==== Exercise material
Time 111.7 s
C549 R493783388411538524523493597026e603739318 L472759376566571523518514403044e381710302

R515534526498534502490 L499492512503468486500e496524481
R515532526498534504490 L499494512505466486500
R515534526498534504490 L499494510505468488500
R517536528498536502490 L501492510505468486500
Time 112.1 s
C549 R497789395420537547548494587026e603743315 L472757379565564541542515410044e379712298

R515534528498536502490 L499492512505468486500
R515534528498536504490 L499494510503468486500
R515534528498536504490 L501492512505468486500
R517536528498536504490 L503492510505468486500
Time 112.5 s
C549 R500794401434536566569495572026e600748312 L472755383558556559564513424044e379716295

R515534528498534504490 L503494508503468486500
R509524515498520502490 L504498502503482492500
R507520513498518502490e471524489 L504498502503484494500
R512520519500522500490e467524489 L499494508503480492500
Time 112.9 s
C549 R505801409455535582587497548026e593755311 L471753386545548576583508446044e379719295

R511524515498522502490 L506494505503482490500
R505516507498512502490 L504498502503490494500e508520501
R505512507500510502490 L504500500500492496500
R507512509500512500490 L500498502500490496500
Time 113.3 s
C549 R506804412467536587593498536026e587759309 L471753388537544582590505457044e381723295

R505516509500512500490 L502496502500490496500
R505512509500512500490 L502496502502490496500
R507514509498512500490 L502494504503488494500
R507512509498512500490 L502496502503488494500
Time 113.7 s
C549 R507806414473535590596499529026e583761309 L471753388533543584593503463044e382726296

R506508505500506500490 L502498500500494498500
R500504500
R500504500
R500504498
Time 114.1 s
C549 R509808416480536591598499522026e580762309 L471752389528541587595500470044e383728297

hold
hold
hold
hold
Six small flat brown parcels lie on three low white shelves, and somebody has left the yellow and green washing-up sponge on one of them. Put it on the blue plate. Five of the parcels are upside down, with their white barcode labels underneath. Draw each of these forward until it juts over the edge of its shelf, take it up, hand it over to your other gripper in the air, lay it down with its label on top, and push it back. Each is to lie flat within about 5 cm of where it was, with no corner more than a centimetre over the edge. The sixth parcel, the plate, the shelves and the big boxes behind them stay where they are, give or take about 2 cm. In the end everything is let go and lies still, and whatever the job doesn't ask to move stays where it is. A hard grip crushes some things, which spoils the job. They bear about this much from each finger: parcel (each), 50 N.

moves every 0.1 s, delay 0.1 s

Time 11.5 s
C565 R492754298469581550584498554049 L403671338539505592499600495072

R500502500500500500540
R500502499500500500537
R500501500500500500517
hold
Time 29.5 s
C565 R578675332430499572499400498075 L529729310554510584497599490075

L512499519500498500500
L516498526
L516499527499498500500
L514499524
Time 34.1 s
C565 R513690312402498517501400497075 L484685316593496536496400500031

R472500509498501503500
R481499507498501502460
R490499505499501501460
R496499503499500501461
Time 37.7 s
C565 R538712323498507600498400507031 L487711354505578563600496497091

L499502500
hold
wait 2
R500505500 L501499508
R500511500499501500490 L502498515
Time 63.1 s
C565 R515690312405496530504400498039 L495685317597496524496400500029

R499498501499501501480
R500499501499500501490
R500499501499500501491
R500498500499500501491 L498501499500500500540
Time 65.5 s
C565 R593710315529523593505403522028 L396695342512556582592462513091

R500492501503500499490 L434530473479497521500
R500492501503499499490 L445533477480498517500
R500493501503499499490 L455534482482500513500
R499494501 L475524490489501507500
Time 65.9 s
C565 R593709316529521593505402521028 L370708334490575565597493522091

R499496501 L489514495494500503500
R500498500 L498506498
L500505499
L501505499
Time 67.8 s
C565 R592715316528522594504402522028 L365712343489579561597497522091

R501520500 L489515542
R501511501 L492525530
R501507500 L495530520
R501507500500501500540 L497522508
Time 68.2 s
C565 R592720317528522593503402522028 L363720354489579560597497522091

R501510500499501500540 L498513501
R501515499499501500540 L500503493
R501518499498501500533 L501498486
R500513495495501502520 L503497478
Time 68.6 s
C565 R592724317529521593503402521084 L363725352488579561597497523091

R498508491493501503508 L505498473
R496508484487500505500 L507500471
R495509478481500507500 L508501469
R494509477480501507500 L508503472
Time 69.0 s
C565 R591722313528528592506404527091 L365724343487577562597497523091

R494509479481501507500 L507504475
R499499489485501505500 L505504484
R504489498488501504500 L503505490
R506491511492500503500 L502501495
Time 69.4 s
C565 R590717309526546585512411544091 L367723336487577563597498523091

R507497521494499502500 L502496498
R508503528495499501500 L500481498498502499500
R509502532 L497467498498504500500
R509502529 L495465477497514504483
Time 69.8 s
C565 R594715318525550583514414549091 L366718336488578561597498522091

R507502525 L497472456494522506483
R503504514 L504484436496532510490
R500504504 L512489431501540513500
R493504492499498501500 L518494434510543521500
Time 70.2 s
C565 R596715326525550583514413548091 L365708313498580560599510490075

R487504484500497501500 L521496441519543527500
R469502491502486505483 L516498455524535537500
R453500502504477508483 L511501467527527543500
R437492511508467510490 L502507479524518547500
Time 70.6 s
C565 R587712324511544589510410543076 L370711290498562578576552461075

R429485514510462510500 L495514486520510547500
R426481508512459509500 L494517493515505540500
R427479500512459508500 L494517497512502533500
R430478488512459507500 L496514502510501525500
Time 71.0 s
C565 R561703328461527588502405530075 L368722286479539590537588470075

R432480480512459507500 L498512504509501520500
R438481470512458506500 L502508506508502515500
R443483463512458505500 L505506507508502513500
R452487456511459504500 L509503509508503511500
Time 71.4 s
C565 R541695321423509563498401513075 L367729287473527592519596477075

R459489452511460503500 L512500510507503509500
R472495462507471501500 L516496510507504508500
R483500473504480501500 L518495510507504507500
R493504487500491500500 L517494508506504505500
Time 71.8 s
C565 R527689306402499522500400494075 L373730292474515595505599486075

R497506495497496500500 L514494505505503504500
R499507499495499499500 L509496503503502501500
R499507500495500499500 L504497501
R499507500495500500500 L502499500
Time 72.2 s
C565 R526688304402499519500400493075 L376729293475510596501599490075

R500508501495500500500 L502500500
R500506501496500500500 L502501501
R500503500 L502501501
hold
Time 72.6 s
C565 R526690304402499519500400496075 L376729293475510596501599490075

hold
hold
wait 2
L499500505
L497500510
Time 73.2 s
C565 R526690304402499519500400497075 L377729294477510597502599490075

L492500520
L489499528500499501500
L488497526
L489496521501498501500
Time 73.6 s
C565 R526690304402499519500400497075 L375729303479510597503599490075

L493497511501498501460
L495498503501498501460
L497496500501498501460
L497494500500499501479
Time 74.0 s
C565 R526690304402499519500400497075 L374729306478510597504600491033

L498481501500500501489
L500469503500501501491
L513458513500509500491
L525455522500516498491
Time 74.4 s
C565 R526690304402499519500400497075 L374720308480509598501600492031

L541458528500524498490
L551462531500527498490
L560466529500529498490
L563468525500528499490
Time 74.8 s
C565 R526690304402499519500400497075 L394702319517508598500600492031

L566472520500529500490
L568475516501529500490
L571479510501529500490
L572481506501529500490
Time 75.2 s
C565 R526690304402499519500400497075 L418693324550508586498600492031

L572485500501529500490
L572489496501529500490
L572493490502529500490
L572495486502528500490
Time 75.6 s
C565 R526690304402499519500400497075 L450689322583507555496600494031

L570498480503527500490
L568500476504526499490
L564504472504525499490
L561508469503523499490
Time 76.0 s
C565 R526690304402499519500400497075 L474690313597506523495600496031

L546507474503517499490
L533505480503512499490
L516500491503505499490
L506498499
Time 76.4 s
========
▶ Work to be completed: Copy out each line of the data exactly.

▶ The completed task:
Time 111.7 s
C549 R493783388411538524523493597026e603739318 L472759376566571523518514403044e381710302

R515534526498534502490 L499492512503468486500e496524481
R515532526498534504490 L499494512505466486500
R515534526498534504490 L499494510505468488500
R517536528498536502490 L501492510505468486500
Time 112.1 s
C549 R497789395420537547548494587026e603743315 L472757379565564541542515410044e379712298

R515534528498536502490 L499492512505468486500
R515534528498536504490 L499494510503468486500
R515534528498536504490 L501492512505468486500
R517536528498536504490 L503492510505468486500
Time 112.5 s
C549 R500794401434536566569495572026e600748312 L472755383558556559564513424044e379716295

R515534528498534504490 L503494508503468486500
R509524515498520502490 L504498502503482492500
R507520513498518502490e471524489 L504498502503484494500
R512520519500522500490e467524489 L499494508503480492500
Time 112.9 s
C549 R505801409455535582587497548026e593755311 L471753386545548576583508446044e379719295

R511524515498522502490 L506494505503482490500
R505516507498512502490 L504498502503490494500e508520501
R505512507500510502490 L504500500500492496500
R507512509500512500490 L500498502500490496500
Time 113.3 s
C549 R506804412467536587593498536026e587759309 L471753388537544582590505457044e381723295

R505516509500512500490 L502496502500490496500
R505512509500512500490 L502496502502490496500
R507514509498512500490 L502494504503488494500
R507512509498512500490 L502496502503488494500
Time 113.7 s
C549 R507806414473535590596499529026e583761309 L471753388533543584593503463044e382726296

R506508505500506500490 L502498500500494498500
R500504500
R500504500
R500504498
Time 114.1 s
C549 R509808416480536591598499522026e580762309 L471752389528541587595500470044e383728297

hold
hold
hold
hold
Six small flat brown parcels lie on three low white shelves, and somebody has left the yellow and green washing-up sponge on one of them. Put it on the blue plate. Five of the parcels are upside down, with their white barcode labels underneath. Draw each of these forward until it juts over the edge of its shelf, take it up, hand it over to your other gripper in the air, lay it down with its label on top, and push it back. Each is to lie flat within about 5 cm of where it was, with no corner more than a centimetre over the edge. The sixth parcel, the plate, the shelves and the big boxes behind them stay where they are, give or take about 2 cm. In the end everything is let go and lies still, and whatever the job doesn't ask to move stays where it is. A hard grip crushes some things, which spoils the job. They bear about this much from each finger: parcel (each), 50 N.

moves every 0.1 s, delay 0.1 s

Time 11.5 s
C565 R492754298469581550584498554049 L403671338539505592499600495072

R500502500500500500540
R500502499500500500537
R500501500500500500517
hold
Time 29.5 s
C565 R578675332430499572499400498075 L529729310554510584497599490075

L512499519500498500500
L516498526
L516499527499498500500
L514499524
Time 34.1 s
C565 R513690312402498517501400497075 L484685316593496536496400500031

R472500509498501503500
R481499507498501502460
R490499505499501501460
R496499503499500501461
Time 37.7 s
C565 R538712323498507600498400507031 L487711354505578563600496497091

L499502500
hold
wait 2
R500505500 L501499508
R500511500499501500490 L502498515
Time 63.1 s
C565 R515690312405496530504400498039 L495685317597496524496400500029

R499498501499501501480
R500499501499500501490
R500499501499500501491
R500498500499500501491 L498501499500500500540
Time 65.5 s
C565 R593710315529523593505403522028 L396695342512556582592462513091

R500492501503500499490 L434530473479497521500
R500492501503499499490 L445533477480498517500
R500493501503499499490 L455534482482500513500
R499494501 L475524490489501507500
Time 65.9 s
C565 R593709316529521593505402521028 L370708334490575565597493522091

R499496501 L489514495494500503500
R500498500 L498506498
L500505499
L501505499
Time 67.8 s
C565 R592715316528522594504402522028 L365712343489579561597497522091

R501520500 L489515542
R501511501 L492525530
R501507500 L495530520
R501507500500501500540 L497522508
Time 68.2 s
C565 R592720317528522593503402522028 L363720354489579560597497522091

R501510500499501500540 L498513501
R501515499499501500540 L500503493
R501518499498501500533 L501498486
R500513495495501502520 L503497478
Time 68.6 s
C565 R592724317529521593503402521084 L363725352488579561597497523091

R498508491493501503508 L505498473
R496508484487500505500 L507500471
R495509478481500507500 L508501469
R494509477480501507500 L508503472
Time 69.0 s
C565 R591722313528528592506404527091 L365724343487577562597497523091

R494509479481501507500 L507504475
R499499489485501505500 L505504484
R504489498488501504500 L503505490
R506491511492500503500 L502501495
Time 69.4 s
C565 R590717309526546585512411544091 L367723336487577563597498523091

R507497521494499502500 L502496498
R508503528495499501500 L500481498498502499500
R509502532 L497467498498504500500
R509502529 L495465477497514504483
Time 69.8 s
C565 R594715318525550583514414549091 L366718336488578561597498522091

R507502525 L497472456494522506483
R503504514 L504484436496532510490
R500504504 L512489431501540513500
R493504492499498501500 L518494434510543521500
Time 70.2 s
C565 R596715326525550583514413548091 L365708313498580560599510490075

R487504484500497501500 L521496441519543527500
R469502491502486505483 L516498455524535537500
R453500502504477508483 L511501467527527543500
R437492511508467510490 L502507479524518547500
Time 70.6 s
C565 R587712324511544589510410543076 L370711290498562578576552461075

R429485514510462510500 L495514486520510547500
R426481508512459509500 L494517493515505540500
R427479500512459508500 L494517497512502533500
R430478488512459507500 L496514502510501525500
Time 71.0 s
C565 R561703328461527588502405530075 L368722286479539590537588470075

R432480480512459507500 L498512504509501520500
R438481470512458506500 L502508506508502515500
R443483463512458505500 L505506507508502513500
R452487456511459504500 L509503509508503511500
Time 71.4 s
C565 R541695321423509563498401513075 L367729287473527592519596477075

R459489452511460503500 L512500510507503509500
R472495462507471501500 L516496510507504508500
R483500473504480501500 L518495510507504507500
R493504487500491500500 L517494508506504505500
Time 71.8 s
C565 R527689306402499522500400494075 L373730292474515595505599486075

R497506495497496500500 L514494505505503504500
R499507499495499499500 L509496503503502501500
R499507500495500499500 L504497501
R499507500495500500500 L502499500
Time 72.2 s
C565 R526688304402499519500400493075 L376729293475510596501599490075

R500508501495500500500 L502500500
R500506501496500500500 L502501501
R500503500 L502501501
hold
Time 72.6 s
C565 R526690304402499519500400496075 L376729293475510596501599490075

hold
hold
wait 2
L499500505
L497500510
Time 73.2 s
C565 R526690304402499519500400497075 L377729294477510597502599490075

L492500520
L489499528500499501500
L488497526
L489496521501498501500
Time 73.6 s
C565 R526690304402499519500400497075 L375729303479510597503599490075

L493497511501498501460
L495498503501498501460
L497496500501498501460
L497494500500499501479
Time 74.0 s
C565 R526690304402499519500400497075 L374729306478510597504600491033

L498481501500500501489
L500469503500501501491
L513458513500509500491
L525455522500516498491
Time 74.4 s
C565 R526690304402499519500400497075 L374720308480509598501600492031

L541458528500524498490
L551462531500527498490
L560466529500529498490
L563468525500528499490
Time 74.8 s
C565 R526690304402499519500400497075 L394702319517508598500600492031

L566472520500529500490
L568475516501529500490
L571479510501529500490
L572481506501529500490
Time 75.2 s
C565 R526690304402499519500400497075 L418693324550508586498600492031

L572485500501529500490
L572489496501529500490
L572493490502529500490
L572495486502528500490
Time 75.6 s
C565 R526690304402499519500400497075 L450689322583507555496600494031

L570498480503527500490
L568500476504526499490
L564504472504525499490
L561508469503523499490
Time 76.0 s
C565 R526690304402499519500400497075 L474690313597506523495600496031

L546507474503517499490
L533505480503512499490
L516500491503505499490
L506498499
Time 76.4 s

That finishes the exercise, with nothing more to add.